Few genetic markers are used routinely to predict clinical effectiveness and toxic effects despite the fact that physicians and their patients are consistently confronted with this balance. Because one of the goals of pharmacogenomics is to identify individuals and target populations that might have adverse outcomes, pharmaceutical companies have been reluctant to use a strategy that might identify patients who are not eligible for a particular treatment. This view is changing because drug-discovery programmes and treatments that target specific pathways, are showing improvements in surrogate and survival endpoints. HIV and cancer are now regarded as chronic diseases, which commonly need life-long systemic treatment from the time of diagnosis. HIV and cancer medicine have used pharmacogenomics to some extent in clinical care. Common and classic features of pharmacogenomics that are related to both antiretroviral treatment and to cytotoxic treatment are discussed in this review, providing a framework for individual treatment of these diseases.
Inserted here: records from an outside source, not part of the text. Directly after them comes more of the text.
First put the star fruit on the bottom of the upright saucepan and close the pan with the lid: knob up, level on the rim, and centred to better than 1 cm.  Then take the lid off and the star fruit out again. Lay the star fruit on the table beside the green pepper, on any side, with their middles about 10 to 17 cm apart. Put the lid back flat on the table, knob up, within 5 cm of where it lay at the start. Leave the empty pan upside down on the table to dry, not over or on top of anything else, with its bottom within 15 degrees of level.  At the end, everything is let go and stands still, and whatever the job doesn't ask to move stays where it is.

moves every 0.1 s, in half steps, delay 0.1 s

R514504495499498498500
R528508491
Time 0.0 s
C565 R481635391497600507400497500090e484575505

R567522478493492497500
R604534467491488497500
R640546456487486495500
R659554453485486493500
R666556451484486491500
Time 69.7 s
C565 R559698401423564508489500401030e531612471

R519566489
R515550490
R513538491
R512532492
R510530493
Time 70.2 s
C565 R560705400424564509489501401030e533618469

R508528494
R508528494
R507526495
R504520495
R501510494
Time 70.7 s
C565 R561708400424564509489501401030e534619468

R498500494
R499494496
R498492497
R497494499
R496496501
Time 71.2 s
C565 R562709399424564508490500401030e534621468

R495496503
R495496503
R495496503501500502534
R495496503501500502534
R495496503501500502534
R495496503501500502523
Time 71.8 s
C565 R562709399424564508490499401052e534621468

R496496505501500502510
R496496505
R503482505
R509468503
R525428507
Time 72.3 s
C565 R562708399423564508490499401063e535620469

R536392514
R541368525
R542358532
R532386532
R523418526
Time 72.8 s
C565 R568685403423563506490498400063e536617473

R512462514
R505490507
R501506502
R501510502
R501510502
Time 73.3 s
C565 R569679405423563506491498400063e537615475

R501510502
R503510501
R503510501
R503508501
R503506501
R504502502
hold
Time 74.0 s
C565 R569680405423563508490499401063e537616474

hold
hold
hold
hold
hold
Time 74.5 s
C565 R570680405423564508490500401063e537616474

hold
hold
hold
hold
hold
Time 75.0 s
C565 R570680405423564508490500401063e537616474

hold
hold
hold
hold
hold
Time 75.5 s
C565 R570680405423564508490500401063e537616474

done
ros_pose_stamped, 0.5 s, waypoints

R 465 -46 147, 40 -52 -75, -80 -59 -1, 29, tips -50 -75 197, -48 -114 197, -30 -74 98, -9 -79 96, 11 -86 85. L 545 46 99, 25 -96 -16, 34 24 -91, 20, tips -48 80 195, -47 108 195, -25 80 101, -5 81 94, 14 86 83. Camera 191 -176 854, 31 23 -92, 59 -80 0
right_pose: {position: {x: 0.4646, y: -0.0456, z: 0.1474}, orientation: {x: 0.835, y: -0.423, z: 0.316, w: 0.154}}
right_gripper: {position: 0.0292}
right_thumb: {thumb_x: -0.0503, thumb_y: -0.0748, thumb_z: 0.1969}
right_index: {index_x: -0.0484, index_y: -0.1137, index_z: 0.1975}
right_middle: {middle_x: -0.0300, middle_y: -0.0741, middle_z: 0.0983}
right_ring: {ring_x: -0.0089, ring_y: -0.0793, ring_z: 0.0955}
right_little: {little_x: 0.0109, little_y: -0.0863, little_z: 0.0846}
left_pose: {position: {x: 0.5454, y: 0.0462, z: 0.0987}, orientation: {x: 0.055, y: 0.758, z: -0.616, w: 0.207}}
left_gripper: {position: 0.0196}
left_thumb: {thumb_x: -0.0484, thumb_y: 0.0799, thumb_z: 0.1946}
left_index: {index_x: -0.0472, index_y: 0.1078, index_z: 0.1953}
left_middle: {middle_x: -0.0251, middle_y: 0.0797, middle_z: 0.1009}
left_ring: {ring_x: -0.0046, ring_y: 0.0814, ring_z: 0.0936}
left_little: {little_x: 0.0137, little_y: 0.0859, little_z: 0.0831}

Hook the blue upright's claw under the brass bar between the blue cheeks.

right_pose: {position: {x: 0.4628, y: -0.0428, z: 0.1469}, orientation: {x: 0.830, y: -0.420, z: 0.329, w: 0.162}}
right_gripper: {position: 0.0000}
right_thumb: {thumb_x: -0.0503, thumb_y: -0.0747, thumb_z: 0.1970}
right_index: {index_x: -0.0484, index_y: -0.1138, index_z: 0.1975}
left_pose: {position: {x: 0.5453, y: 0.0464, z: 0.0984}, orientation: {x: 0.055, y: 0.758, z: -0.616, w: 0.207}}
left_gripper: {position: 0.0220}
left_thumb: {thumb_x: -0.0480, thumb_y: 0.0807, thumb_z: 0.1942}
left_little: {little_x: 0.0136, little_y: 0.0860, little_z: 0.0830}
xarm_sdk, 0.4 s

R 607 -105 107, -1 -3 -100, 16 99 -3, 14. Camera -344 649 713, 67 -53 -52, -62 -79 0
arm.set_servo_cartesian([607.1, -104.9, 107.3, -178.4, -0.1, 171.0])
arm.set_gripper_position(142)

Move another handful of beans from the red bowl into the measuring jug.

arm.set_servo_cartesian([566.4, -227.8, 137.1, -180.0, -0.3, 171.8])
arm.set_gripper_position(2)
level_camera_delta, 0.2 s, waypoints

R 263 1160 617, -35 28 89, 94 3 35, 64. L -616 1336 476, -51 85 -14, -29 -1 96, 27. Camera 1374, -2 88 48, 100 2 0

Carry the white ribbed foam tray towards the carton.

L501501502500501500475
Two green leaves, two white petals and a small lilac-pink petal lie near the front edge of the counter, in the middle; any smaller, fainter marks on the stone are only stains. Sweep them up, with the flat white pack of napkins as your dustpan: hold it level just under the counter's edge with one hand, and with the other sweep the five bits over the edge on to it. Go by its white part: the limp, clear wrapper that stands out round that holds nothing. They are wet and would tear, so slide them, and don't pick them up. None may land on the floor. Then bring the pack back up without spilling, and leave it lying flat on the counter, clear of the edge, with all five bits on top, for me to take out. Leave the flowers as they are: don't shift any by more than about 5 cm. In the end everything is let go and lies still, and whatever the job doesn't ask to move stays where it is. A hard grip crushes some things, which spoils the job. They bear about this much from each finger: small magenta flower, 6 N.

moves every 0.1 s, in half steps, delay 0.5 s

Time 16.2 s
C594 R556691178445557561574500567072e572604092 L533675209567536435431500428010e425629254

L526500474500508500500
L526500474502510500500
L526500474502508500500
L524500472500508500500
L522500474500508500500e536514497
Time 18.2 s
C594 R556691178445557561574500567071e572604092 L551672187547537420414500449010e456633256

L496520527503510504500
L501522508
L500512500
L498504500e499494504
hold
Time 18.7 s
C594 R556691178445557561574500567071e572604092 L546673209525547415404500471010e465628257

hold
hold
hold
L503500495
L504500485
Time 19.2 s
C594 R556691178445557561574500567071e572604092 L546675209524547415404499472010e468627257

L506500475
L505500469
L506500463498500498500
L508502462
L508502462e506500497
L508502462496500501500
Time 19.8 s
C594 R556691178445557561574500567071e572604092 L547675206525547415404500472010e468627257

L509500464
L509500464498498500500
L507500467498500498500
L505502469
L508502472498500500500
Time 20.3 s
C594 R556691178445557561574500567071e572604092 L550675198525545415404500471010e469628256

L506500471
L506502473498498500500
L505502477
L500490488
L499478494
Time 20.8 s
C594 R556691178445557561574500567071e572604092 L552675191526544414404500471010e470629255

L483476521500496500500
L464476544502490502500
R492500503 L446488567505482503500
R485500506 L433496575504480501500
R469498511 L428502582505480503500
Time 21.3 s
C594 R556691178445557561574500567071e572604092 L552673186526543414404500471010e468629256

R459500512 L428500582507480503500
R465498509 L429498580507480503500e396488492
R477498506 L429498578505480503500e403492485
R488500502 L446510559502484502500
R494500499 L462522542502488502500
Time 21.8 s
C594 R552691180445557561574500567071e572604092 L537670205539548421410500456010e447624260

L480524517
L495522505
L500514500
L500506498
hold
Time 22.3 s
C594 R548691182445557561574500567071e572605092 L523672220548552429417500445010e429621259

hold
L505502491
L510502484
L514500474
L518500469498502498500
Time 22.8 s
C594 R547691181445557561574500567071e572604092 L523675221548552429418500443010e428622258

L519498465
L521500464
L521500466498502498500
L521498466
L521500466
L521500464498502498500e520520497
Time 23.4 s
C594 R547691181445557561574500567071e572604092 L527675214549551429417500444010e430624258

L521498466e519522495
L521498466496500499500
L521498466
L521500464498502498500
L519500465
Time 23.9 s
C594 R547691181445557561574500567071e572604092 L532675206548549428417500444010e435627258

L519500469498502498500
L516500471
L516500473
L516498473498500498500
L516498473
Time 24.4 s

机译:尽管医师及其患者始终面临这种平衡,但很少有遗传标记被常规用于预测临床效果和毒性作用。因为药物基因组学的目标之一是识别可能有不良结果的个体和目标人群,所以制药公司一直不愿使用可能识别不适合特定治疗方法的患者的策略。这种观点正在发生变化,因为针对特定途径的药物发现计划和治疗显示出替代和生存终点的改善。 HIV和癌症现在被视为慢性疾病,从诊断开始,通常需要终身进行全身性治疗。 HIV和癌症医学在临床护理中已在某种程度上使用了药物基因组学。在这篇综述中讨论了与抗逆转录病毒治疗和细胞毒性治疗有关的药物基因组学的共同和经典特征,为这些疾病的个体治疗提供了框架。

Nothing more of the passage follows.